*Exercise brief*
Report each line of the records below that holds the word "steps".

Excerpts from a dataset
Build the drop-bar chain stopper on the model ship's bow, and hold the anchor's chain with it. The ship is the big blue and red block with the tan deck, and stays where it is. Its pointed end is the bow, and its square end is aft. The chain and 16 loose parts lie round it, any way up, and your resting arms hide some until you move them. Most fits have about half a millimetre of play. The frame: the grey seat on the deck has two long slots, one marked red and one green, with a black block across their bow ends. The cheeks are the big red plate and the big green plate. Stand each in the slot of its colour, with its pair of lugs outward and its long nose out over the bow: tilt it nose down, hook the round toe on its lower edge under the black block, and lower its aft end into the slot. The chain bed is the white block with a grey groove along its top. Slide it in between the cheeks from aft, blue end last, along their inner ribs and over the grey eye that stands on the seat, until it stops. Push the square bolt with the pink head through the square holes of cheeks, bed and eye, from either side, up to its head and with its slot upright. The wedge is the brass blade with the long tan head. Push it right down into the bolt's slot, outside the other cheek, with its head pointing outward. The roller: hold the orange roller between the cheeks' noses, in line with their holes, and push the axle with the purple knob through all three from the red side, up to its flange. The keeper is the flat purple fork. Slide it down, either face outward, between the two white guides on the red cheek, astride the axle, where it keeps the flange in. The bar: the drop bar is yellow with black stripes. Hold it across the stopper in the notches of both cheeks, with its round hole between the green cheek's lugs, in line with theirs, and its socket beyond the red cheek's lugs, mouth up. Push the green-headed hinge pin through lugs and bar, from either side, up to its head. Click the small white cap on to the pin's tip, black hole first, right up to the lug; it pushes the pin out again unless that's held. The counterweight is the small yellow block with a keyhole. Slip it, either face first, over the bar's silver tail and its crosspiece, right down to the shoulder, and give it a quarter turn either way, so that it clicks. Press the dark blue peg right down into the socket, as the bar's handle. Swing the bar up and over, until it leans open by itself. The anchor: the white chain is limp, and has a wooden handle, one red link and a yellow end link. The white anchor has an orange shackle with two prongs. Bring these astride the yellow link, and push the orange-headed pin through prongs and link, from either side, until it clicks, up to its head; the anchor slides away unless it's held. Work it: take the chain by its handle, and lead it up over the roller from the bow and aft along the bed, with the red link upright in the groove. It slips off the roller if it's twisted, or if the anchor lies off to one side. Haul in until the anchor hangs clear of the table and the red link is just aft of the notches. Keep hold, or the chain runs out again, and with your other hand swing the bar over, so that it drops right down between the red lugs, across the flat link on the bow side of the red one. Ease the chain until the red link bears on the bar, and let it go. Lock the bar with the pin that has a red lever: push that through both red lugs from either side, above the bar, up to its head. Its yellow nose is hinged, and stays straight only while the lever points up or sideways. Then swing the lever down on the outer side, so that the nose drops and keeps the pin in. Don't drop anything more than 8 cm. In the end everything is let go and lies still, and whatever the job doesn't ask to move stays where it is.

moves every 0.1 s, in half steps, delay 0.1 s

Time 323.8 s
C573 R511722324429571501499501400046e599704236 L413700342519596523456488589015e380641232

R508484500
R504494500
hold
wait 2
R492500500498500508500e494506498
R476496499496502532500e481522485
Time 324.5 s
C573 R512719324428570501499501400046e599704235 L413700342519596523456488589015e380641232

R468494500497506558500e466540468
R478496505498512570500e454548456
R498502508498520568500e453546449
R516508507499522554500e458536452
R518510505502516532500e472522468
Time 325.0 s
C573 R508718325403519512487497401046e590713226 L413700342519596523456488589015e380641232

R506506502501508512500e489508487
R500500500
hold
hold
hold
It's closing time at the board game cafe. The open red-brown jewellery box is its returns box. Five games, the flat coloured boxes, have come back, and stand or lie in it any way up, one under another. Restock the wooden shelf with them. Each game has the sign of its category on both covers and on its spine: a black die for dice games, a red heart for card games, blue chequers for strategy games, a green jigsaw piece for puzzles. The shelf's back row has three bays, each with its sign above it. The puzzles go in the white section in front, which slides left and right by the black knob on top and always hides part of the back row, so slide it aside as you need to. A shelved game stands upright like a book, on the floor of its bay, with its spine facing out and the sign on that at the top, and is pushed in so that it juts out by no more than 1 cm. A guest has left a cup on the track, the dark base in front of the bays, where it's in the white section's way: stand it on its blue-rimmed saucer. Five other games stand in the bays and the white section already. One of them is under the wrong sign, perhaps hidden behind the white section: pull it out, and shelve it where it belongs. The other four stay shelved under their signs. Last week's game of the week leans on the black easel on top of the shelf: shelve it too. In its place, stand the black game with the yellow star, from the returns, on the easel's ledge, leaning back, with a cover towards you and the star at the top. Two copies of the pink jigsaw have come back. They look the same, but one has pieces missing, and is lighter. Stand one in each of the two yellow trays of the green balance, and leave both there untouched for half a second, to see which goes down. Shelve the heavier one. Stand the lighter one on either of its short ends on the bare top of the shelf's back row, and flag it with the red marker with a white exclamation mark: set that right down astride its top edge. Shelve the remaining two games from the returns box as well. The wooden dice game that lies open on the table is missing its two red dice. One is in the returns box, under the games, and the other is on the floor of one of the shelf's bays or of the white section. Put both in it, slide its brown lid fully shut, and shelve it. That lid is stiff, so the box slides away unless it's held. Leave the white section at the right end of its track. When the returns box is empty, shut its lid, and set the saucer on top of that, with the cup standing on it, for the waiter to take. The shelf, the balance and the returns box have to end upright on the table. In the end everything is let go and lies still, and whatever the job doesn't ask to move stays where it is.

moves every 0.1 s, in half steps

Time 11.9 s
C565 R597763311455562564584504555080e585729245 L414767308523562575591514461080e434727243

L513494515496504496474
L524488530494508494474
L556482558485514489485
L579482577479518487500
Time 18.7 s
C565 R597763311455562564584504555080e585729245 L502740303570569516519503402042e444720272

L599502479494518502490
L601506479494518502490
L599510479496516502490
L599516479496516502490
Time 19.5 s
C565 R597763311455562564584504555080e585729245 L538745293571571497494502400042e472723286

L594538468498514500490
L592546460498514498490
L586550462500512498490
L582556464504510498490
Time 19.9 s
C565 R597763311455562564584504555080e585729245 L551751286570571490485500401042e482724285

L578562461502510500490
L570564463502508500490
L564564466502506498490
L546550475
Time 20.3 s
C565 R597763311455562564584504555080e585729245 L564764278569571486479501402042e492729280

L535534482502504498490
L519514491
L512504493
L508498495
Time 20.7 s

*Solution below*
moves every 0.1 s, in half steps, delay 0.1 s
moves every 0.1 s, in half steps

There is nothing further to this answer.